I mean his Royal Highness the Prince of Wales.

During the couple of weeks we were tied up in Rio Santiago there were big doings in Buenos Aires just twenty miles away and every girl in the district planned to take time off, get dressed up, and go up to see the handsome blond young prince who was touring the world at the time, spreading good will and slipping in occasionally a word for Manchester's cotton goods.

He was being feted everywhere he went and I had seen the ticker-tape parades in his honor in New York. Now he finally had reached Buenos Aires and set all the passionate, feminine hearts of our Latin sister republic aflutter. And those girls in Rio Santiago fluttered with the rest of them and that was all they talked about—their planned visit to Buenos Aires.
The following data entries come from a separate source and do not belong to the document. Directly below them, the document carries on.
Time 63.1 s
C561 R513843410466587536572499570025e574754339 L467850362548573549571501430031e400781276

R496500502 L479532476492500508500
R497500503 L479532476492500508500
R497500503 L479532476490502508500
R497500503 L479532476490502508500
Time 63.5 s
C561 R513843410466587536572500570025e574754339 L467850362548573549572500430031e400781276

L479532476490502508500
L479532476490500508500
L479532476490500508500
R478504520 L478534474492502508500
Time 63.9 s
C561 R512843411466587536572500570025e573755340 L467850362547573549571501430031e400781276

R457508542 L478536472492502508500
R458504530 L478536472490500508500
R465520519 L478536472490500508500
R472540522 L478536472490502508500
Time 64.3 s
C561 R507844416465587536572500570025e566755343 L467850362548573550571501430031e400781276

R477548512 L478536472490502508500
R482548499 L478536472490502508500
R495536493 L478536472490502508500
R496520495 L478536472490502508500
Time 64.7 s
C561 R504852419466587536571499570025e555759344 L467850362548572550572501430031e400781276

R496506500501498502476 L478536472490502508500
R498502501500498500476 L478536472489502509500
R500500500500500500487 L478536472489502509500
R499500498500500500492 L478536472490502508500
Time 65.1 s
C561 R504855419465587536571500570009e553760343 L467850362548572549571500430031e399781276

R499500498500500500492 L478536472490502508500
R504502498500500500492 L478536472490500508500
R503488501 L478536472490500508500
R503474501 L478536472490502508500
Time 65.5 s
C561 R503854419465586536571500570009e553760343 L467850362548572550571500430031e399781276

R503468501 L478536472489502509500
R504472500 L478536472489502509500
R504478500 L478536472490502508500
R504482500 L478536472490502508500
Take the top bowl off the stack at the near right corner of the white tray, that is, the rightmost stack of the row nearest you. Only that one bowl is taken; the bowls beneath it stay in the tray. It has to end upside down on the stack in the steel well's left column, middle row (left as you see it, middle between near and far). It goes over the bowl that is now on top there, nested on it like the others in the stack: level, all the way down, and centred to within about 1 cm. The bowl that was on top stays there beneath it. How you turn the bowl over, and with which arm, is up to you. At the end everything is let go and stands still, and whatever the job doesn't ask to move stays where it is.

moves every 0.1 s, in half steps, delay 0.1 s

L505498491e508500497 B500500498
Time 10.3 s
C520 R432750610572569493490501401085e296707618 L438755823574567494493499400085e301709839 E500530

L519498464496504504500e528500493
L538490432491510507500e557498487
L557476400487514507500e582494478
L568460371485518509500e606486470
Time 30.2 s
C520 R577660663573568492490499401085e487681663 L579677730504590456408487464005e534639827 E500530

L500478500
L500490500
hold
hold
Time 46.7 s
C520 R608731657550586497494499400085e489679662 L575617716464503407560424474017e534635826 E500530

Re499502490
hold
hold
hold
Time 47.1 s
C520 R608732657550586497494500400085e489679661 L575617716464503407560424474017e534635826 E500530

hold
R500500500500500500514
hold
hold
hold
So that big blonde dame with the red ribbon around her head and the gold tooth in front might just have gone to stand on a crowded street curb and sigh as the boyish Crown Prince dashed by in an auto. So a lot of guys who might have known her too well may have had nothing to worry about, if they could only be sure which of the two handsome diplomats were responsible for her absence, the young blond one or the older bearded one.